Of course, that did not happen either. If the Garífunas do not read materials about themselves, worse the other ethnic groups reading about them. When the Garífuna food restaurants that I was trying to help, the Garífuna craft shops and Museum I was trying to help, the bilingual intercultural education Project I was trying to help, and my relationship to my Canadian boyfriend all failed and I became too sick to teach even on the weekends, to salvage something out of all those failures and to try to make available the information for future Garífunas who may care more than these ones, or for US and Honduran researchers who may care more than the Garífunas themselves, I worked really hard to get published my research.  

 

When I was in high school 1970-1974 the issue of why we do not teach good things about US  Blacks in US schools was a topic of  discussion because of the Civil Rights movement and there were short ads on TV during Black History Month (February in the US)  about such and such Black inventor invented such and such a thing, so I was familiar with the issue of positive things about Blacks being left out of curriculums and textbooks. 

*       

My course in US Native American History at WWU was eye opening on how US Indians are left out of our curriculums and textbooks even worse, even more for the comments of my Makah Indian classmate than the actual course as taught by the professor.   The Schomburg Center for Black Culture has said they were interested in a collection of my materials about Afro-Hondurans, so that will help preserve them and make them available for the Garífunas who live in New York.

 

Honduran Lenca anthropologist Dr. Lazaro Flores at the UPN who I began working with when he coordinated the UPN’s Extension Project with the Pech Indians taught us that if you are going to ask people in the community for information, you have to think what can you give them back to thank them. That is why my book Los Garifunas de Honduras is oriented towards teaching them about their rights under ILO Convention 169, which is also a required topic to be taught in schools under ILO convention 169.  That is not happening, but it is not because they do not have a material at hand to teach them about their rights. It also covers all the other topics that by law under ILO Convention 169 they need to be teaching in the schools of the ethnic groups.

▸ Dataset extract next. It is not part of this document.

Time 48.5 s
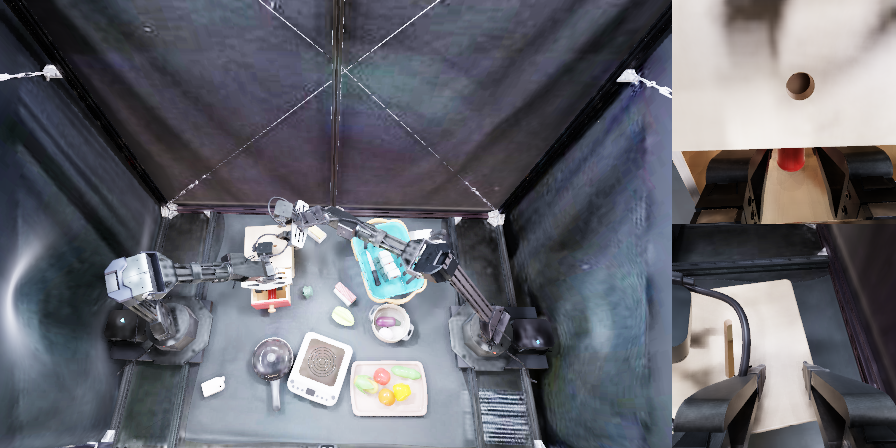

I thought to train teachers first we need a material with which to train teachers and that required documenting what was not known about the Garifunas or the Pech or the Miskitos or Black Bay Islanders up until then.

 The Black Bay Islanders of NABIPLA were also at the first Bilingual Intercultural Education Seminar in Trujillo in 1993 which was about the teaching of values.  I said then, “If we do not teach the students the traditional values of their culture, they will adopt the values of the Street, like he who has the most power and most money wins”. They did not listen to me in 1993, they got money from the World Bank to implement bilingual intercultural education, but during 17 years it was not in the classroom and the intercultural part often still is not in the classroom.  The statistics of violence in Honduras today proved me right.

 

Summaries of Wendy Griffin's Manuscripts Related to Honduran Banana Companies in US Libraries


Descriptions of Wendy Griffin’s Unpublished Manuscripts in US Libraries Related to Honduran Banana Companies

(Summaries were  put in the Google Books Pages)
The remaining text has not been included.